A livello narrativo, Kill non fa niente che già non sia stato fatto: è un revenge movie e del revenge movie segue la struttura fino alle note conseguenze. Solo che non parte come revenge movie, lo diventa in corso d’opera, lo diventa a metà film (spero abbiate seguito il mio consiglio iniziale, se non lo avete fatto, problema vostro) e questo mette Amrit sotto una luce diversa: vediamo prima il professionista che vuole difendere i passeggeri e liberarsi dei rapinatori senza fare davvero troppo male a nessuno. Insomma, tira dei buffetti più che dei veri cazzotti, cerca di contenere i delinquenti in attesa che la comica e ridicola sicurezza del treno si svegli e chiami la polizia, contiene i danni e cerca di proteggere la sua amata e la di lei famiglia.
Poi diventa una belva, perde i suoi connotati da essere umano, non pronuncia più neanche mezza battuta, si esprime solo tramite gestualità.
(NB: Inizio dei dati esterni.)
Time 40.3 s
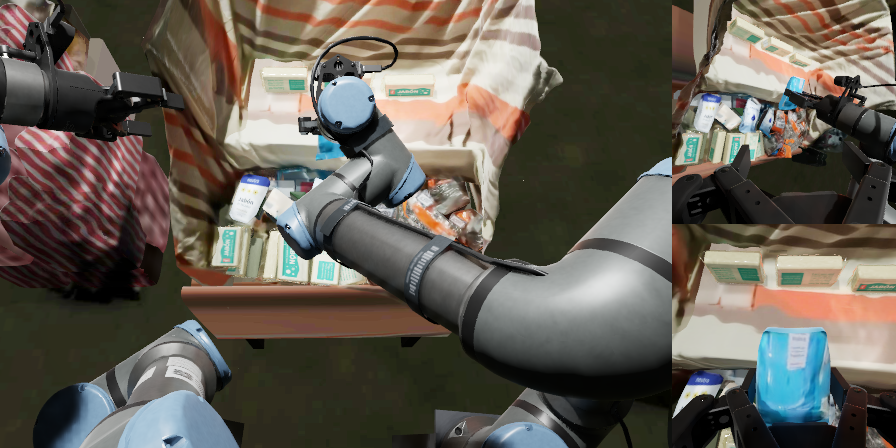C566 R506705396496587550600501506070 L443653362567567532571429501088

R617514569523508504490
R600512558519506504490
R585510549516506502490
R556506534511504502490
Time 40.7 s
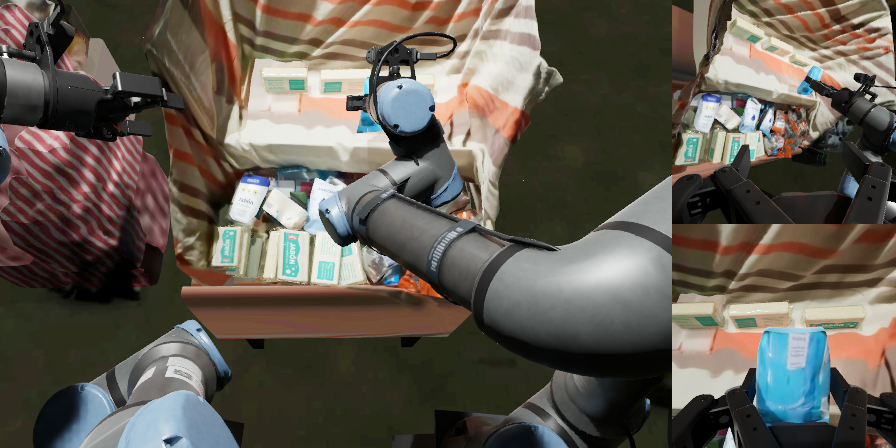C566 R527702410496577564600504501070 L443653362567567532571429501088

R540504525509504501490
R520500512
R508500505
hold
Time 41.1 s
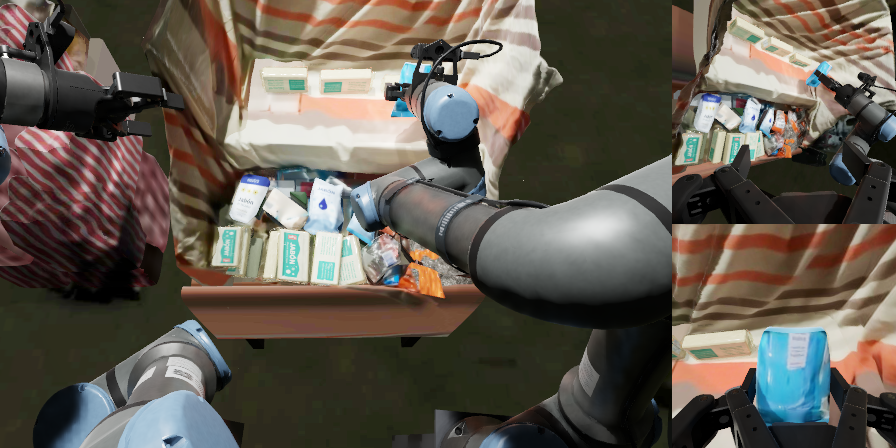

È, in estrema sintesi, un corpo che picchia e che viene picchiato. In questo senso, Kill si avvicina molto all’horror e ha pieno diritto di cittadinanza su questo blog.
Io mi sono molto divertita con Kill, ma devo ammettere che mi ha anche lasciata scossa come pochissimi film d’azione sanno fare. È un’opera feroce e nerissima e non propriamente gentile nei confronti della natura umana. Di fatto, è una tragedia. Vi piacerà.